I used this to download a ton of my data from reddit. Figured I'd give some feedback on how I used it/what worked/what didn't
"[X] It looks like you are not authenticated well ..."
Sometimes I would get "[X] It looks like you are not authenticated well. [X] Please check your credentials and retry.". Upon further inspection it was the result of querying a link_id that returned a 403 response, and was not an issue with authentication. As an example, link_id 8vkhv8
, as the subreddit is now private. Probably needs a better error message for that exception/another except case.
JSON format
I found the html format to be nice but not machine-digestable.
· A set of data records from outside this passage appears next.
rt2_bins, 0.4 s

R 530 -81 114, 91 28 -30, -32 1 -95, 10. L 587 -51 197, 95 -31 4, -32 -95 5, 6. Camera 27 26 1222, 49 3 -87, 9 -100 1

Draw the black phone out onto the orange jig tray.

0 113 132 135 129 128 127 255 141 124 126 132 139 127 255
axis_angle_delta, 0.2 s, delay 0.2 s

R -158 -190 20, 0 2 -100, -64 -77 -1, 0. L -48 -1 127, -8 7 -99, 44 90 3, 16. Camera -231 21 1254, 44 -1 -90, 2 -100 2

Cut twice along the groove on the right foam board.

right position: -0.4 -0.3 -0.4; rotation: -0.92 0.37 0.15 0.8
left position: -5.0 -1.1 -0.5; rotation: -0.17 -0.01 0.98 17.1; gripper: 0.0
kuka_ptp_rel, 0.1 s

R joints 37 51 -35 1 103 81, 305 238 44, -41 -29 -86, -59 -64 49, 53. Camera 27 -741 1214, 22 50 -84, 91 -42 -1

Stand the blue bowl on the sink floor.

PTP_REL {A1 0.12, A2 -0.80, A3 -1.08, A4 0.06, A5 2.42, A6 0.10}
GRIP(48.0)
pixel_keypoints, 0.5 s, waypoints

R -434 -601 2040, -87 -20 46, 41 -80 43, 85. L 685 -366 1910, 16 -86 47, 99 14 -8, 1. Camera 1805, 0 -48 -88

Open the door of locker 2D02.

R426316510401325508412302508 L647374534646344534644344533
I added a pretty botched json export along with my html export. After "Submission downloaded", I added
@jsonpickle.handlers.register(praw.models.reddit.submission.Submission, base=True)
class SubmissionHandler(jsonpickle.handlers.BaseHandler):
def flatten(self, obj, data):
return {}
@jsonpickle.handlers.register(praw.reddit.Reddit, base=True)
class RedditHandler(jsonpickle.handlers.BaseHandler):
def flatten(self, obj, data):
return {}
write_json(jsonpickle.encode(submission.comments[:]), submission, submission_id, now, args.output)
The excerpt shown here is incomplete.